Bellow code copy from https://github.com/vllm-project/vllm/blob/main/vllm/model_executor/models/gemma2.py

# FIXME(woosuk): While Gemma 2 uses sliding window attention for every
# odd layer, vLLM currently ignores it and uses global attention for
# all layers.
use_sliding_window = (layer_idx % 2 == 1 and config.sliding_window is not None)
del use_sliding_window  # Unused.

chrisliu298 commented 2 months ago

It seems like the symptom I described above is different from the one described by @ToSev7en, because I am training a sequence classifier. However, they might be related.

In my case, I manually pass the attn_implementation arg to the model_kwargs here. Nothing else is changed and the inference uses the following command:

python scripts/run_rm.py --model /path/to/my/rm --batch_size 1 --torch_dtype bfloat16 --do_not_save

Using eager (relative to flash_attention_2) decreases the average score (across four categories) by 0.086, which is expected in my opinion.
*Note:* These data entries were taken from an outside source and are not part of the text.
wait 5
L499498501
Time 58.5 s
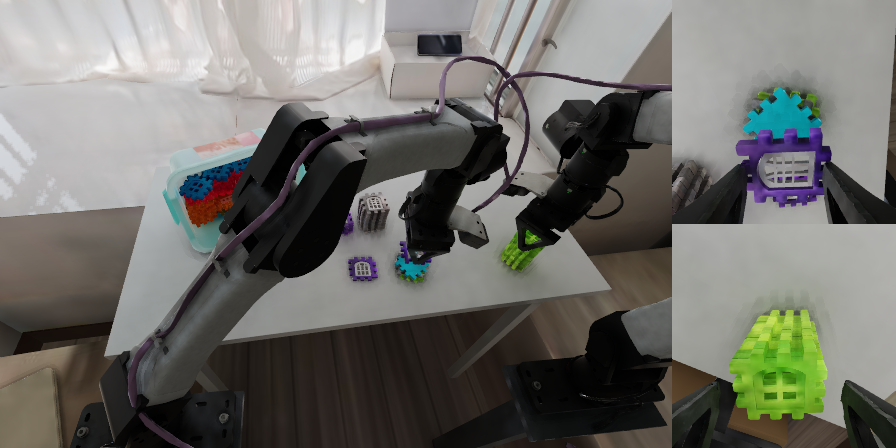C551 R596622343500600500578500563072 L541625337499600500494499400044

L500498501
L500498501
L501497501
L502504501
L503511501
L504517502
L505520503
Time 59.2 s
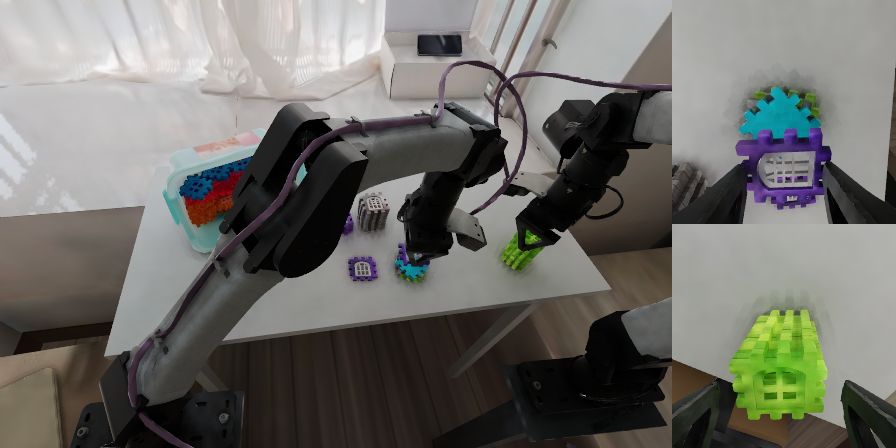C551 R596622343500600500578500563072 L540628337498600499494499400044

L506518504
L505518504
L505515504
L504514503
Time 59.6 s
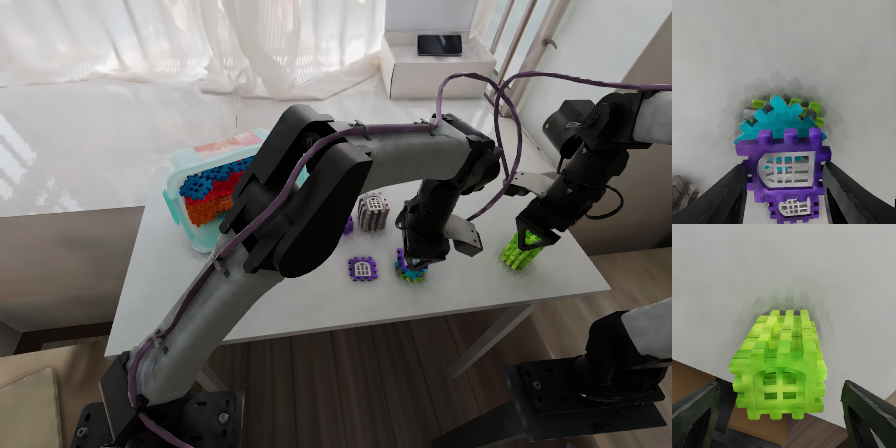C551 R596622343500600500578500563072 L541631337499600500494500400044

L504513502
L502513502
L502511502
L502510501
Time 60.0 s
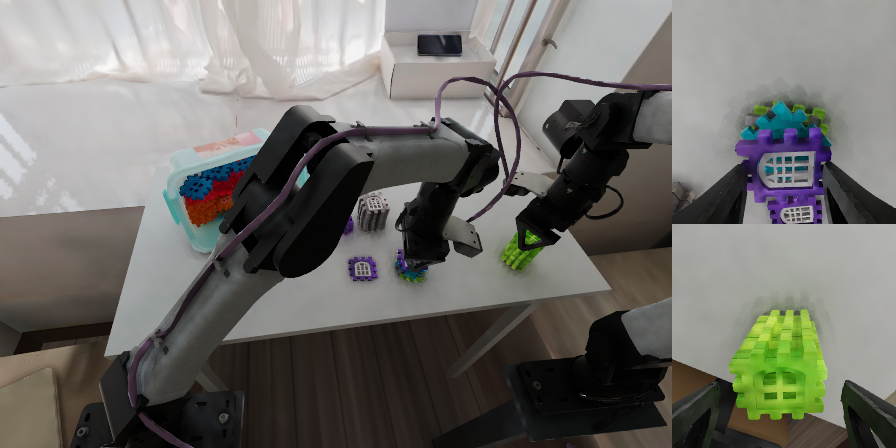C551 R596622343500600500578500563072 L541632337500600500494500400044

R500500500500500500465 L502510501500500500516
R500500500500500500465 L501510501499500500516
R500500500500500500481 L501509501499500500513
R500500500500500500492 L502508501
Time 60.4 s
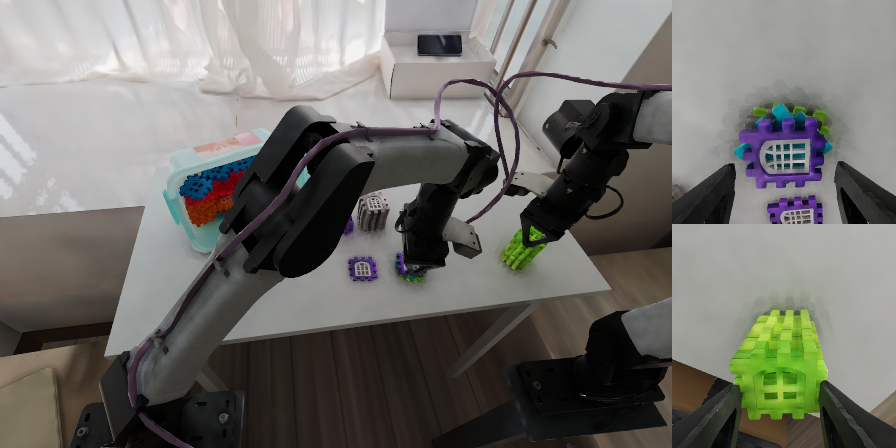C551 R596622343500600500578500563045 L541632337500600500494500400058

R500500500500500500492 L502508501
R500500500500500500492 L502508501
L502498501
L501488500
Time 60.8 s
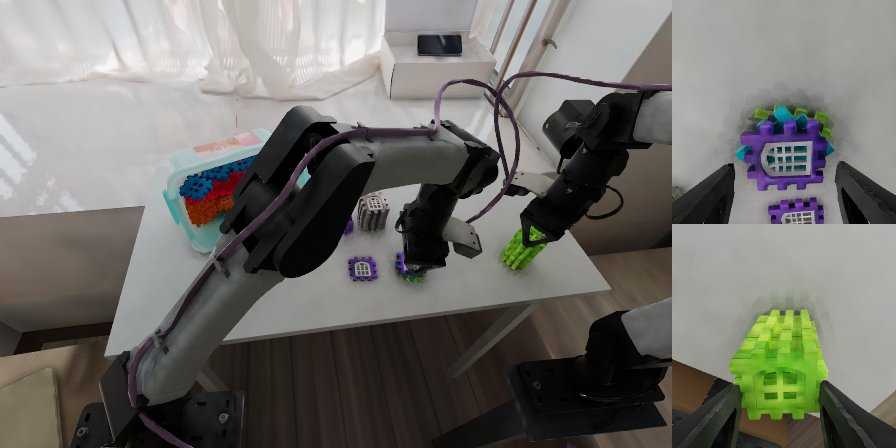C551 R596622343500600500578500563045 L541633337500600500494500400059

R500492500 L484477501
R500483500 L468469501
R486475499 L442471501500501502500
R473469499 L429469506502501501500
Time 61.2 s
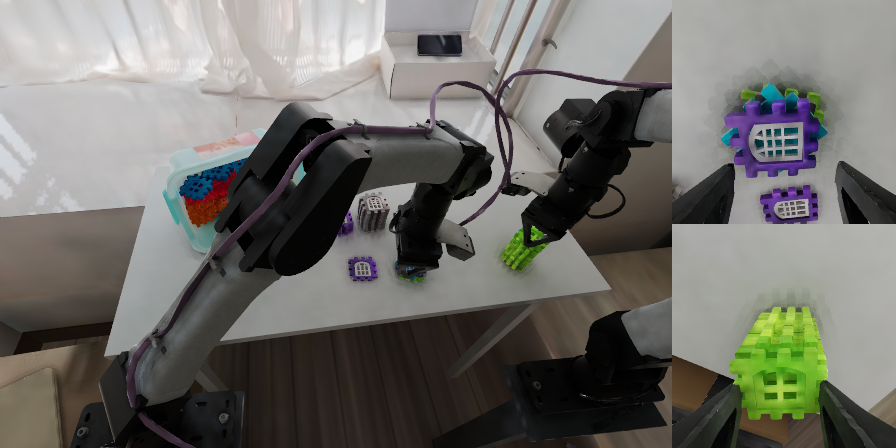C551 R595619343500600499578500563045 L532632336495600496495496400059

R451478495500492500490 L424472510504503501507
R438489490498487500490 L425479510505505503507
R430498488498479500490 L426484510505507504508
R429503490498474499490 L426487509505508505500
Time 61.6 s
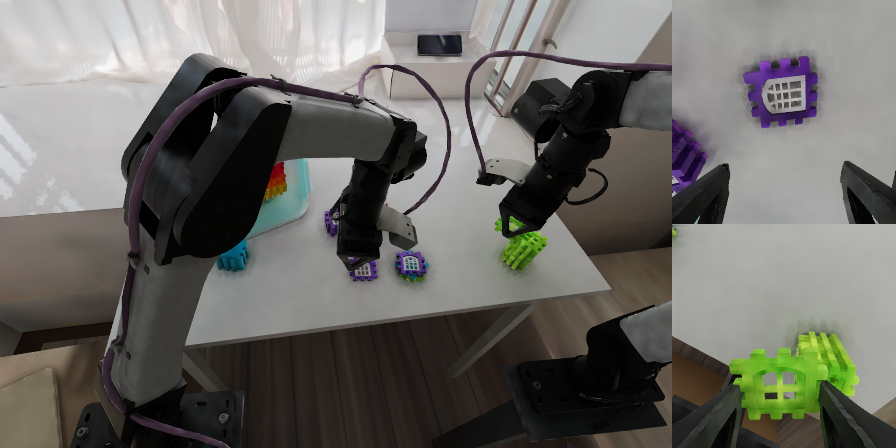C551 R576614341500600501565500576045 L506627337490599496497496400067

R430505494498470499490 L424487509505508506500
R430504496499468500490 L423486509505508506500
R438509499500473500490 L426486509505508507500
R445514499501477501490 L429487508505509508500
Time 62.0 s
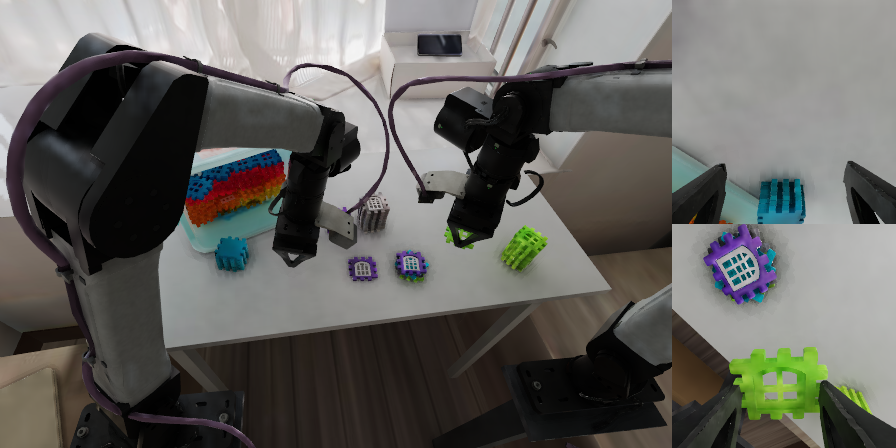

However, using spda (or without specifying this arg, because it's spda by default for torch>=2.1.1) reduces the average score by 12. This is a huge difference and it's wierd that only spda had this problem. Note that the only change here is attn_implementation, and everything else stays the same.

Update: I also tested it with gemma-2-2b-it, but spda did not lead to a severe drop in performance.